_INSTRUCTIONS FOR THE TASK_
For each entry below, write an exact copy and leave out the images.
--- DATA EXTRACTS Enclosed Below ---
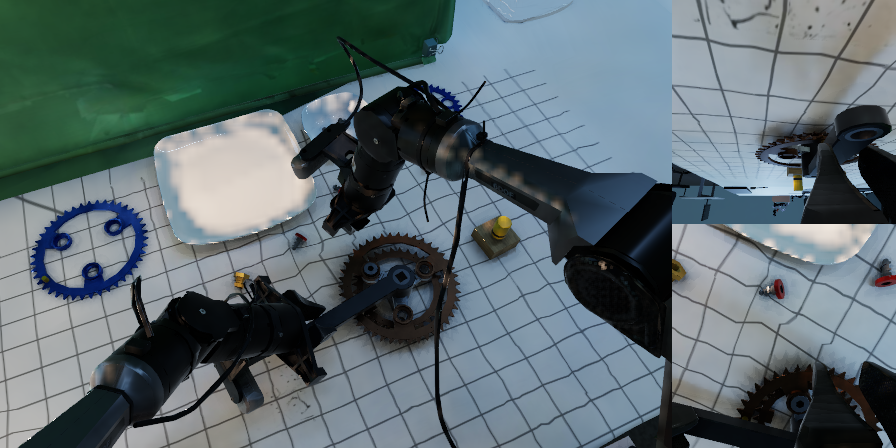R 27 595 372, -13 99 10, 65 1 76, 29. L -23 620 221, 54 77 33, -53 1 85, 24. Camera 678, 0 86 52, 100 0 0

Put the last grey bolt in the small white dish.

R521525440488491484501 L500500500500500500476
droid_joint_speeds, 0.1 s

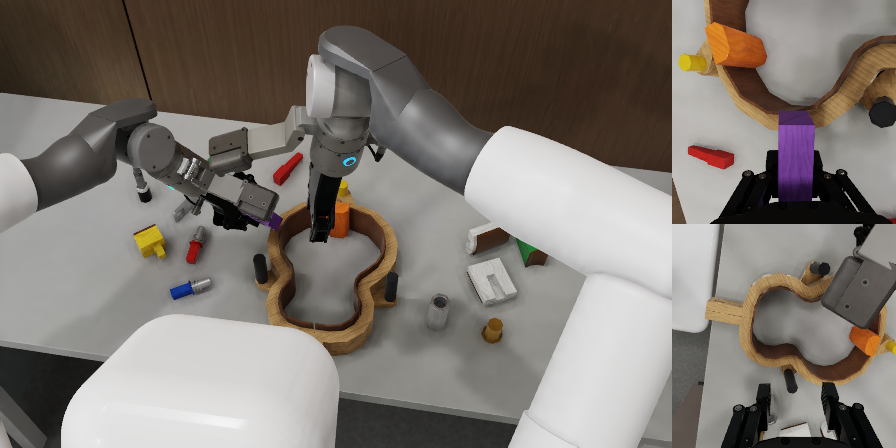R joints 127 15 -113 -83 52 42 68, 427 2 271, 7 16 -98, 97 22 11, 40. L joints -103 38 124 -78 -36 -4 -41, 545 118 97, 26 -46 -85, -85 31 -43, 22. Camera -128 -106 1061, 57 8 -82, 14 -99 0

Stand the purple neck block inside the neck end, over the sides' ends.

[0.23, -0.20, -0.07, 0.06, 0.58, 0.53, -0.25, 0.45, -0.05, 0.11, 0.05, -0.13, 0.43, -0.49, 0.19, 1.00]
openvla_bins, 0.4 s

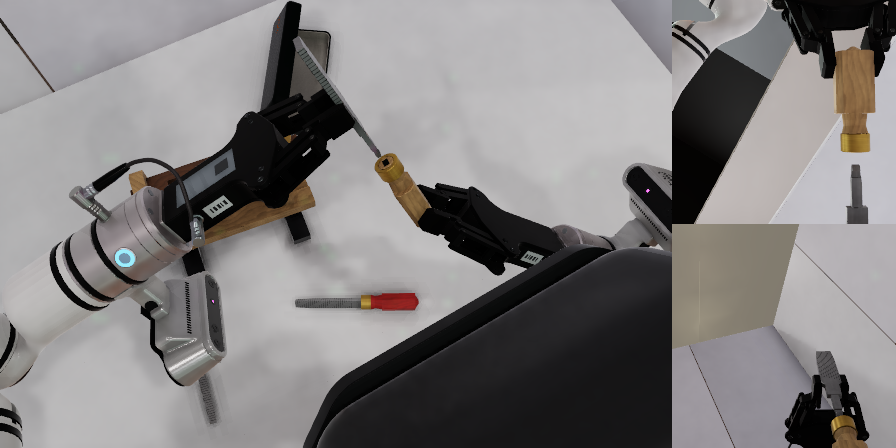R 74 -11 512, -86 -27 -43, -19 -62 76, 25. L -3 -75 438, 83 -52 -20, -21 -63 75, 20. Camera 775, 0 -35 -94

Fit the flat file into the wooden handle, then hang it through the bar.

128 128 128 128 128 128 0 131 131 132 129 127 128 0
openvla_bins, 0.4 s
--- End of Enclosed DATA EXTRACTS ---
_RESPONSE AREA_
R 27 595 372, -13 99 10, 65 1 76, 29. L -23 620 221, 54 77 33, -53 1 85, 24. Camera 678, 0 86 52, 100 0 0

Put the last grey bolt in the small white dish.

R521525440488491484501 L500500500500500500476
droid_joint_speeds, 0.1 s

R joints 127 15 -113 -83 52 42 68, 427 2 271, 7 16 -98, 97 22 11, 40. L joints -103 38 124 -78 -36 -4 -41, 545 118 97, 26 -46 -85, -85 31 -43, 22. Camera -128 -106 1061, 57 8 -82, 14 -99 0

Stand the purple neck block inside the neck end, over the sides' ends.

[0.23, -0.20, -0.07, 0.06, 0.58, 0.53, -0.25, 0.45, -0.05, 0.11, 0.05, -0.13, 0.43, -0.49, 0.19, 1.00]
openvla_bins, 0.4 s

R 74 -11 512, -86 -27 -43, -19 -62 76, 25. L -3 -75 438, 83 -52 -20, -21 -63 75, 20. Camera 775, 0 -35 -94

Fit the flat file into the wooden handle, then hang it through the bar.

128 128 128 128 128 128 0 131 131 132 129 127 128 0
openvla_bins, 0.4 s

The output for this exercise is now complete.